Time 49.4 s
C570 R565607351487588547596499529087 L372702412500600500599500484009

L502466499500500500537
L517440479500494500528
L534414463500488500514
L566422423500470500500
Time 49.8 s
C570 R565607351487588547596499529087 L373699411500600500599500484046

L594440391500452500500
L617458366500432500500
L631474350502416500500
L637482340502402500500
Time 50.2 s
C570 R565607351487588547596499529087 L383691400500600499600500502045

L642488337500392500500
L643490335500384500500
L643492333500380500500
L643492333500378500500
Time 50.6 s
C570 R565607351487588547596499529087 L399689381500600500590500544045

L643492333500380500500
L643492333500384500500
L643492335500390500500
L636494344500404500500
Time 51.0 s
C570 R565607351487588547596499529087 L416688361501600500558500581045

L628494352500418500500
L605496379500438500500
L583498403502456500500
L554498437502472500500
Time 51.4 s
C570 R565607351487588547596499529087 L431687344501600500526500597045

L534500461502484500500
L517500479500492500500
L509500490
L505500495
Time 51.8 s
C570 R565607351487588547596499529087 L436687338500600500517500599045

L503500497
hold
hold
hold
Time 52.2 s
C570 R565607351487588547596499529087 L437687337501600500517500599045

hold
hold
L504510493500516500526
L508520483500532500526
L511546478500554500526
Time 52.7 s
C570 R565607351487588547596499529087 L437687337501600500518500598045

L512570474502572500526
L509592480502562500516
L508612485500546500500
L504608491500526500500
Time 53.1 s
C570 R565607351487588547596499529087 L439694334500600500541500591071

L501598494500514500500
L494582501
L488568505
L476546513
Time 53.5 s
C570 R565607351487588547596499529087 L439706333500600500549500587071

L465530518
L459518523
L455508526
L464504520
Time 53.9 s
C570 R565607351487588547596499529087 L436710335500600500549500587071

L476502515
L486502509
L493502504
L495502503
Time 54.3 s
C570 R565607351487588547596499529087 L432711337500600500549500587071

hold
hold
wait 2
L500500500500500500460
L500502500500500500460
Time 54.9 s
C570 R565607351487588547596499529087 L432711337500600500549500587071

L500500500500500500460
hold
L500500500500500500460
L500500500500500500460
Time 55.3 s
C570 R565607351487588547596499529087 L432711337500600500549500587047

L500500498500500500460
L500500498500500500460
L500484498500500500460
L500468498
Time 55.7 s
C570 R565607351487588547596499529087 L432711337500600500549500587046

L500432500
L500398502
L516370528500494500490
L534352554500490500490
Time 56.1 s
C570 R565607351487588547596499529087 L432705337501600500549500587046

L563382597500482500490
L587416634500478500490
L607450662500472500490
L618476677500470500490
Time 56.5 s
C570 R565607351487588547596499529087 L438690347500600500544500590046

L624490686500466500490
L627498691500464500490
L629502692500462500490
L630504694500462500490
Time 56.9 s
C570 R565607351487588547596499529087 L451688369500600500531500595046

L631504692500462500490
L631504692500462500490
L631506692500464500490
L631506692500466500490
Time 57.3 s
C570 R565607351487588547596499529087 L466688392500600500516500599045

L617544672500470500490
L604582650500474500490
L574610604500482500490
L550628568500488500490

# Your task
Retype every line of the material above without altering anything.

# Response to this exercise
Time 49.4 s
C570 R565607351487588547596499529087 L372702412500600500599500484009

L502466499500500500537
L517440479500494500528
L534414463500488500514
L566422423500470500500
Time 49.8 s
C570 R565607351487588547596499529087 L373699411500600500599500484046

L594440391500452500500
L617458366500432500500
L631474350502416500500
L637482340502402500500
Time 50.2 s
C570 R565607351487588547596499529087 L383691400500600499600500502045

L642488337500392500500
L643490335500384500500
L643492333500380500500
L643492333500378500500
Time 50.6 s
C570 R565607351487588547596499529087 L399689381500600500590500544045

L643492333500380500500
L643492333500384500500
L643492335500390500500
L636494344500404500500
Time 51.0 s
C570 R565607351487588547596499529087 L416688361501600500558500581045

L628494352500418500500
L605496379500438500500
L583498403502456500500
L554498437502472500500
Time 51.4 s
C570 R565607351487588547596499529087 L431687344501600500526500597045

L534500461502484500500
L517500479500492500500
L509500490
L505500495
Time 51.8 s
C570 R565607351487588547596499529087 L436687338500600500517500599045

L503500497
hold
hold
hold
Time 52.2 s
C570 R565607351487588547596499529087 L437687337501600500517500599045

hold
hold
L504510493500516500526
L508520483500532500526
L511546478500554500526
Time 52.7 s
C570 R565607351487588547596499529087 L437687337501600500518500598045

L512570474502572500526
L509592480502562500516
L508612485500546500500
L504608491500526500500
Time 53.1 s
C570 R565607351487588547596499529087 L439694334500600500541500591071

L501598494500514500500
L494582501
L488568505
L476546513
Time 53.5 s
C570 R565607351487588547596499529087 L439706333500600500549500587071

L465530518
L459518523
L455508526
L464504520
Time 53.9 s
C570 R565607351487588547596499529087 L436710335500600500549500587071

L476502515
L486502509
L493502504
L495502503
Time 54.3 s
C570 R565607351487588547596499529087 L432711337500600500549500587071

hold
hold
wait 2
L500500500500500500460
L500502500500500500460
Time 54.9 s
C570 R565607351487588547596499529087 L432711337500600500549500587071

L500500500500500500460
hold
L500500500500500500460
L500500500500500500460
Time 55.3 s
C570 R565607351487588547596499529087 L432711337500600500549500587047

L500500498500500500460
L500500498500500500460
L500484498500500500460
L500468498
Time 55.7 s
C570 R565607351487588547596499529087 L432711337500600500549500587046

L500432500
L500398502
L516370528500494500490
L534352554500490500490
Time 56.1 s
C570 R565607351487588547596499529087 L432705337501600500549500587046

L563382597500482500490
L587416634500478500490
L607450662500472500490
L618476677500470500490
Time 56.5 s
C570 R565607351487588547596499529087 L438690347500600500544500590046

L624490686500466500490
L627498691500464500490
L629502692500462500490
L630504694500462500490
Time 56.9 s
C570 R565607351487588547596499529087 L451688369500600500531500595046

L631504692500462500490
L631504692500462500490
L631506692500464500490
L631506692500466500490
Time 57.3 s
C570 R565607351487588547596499529087 L466688392500600500516500599045

L617544672500470500490
L604582650500474500490
L574610604500482500490
L550628568500488500490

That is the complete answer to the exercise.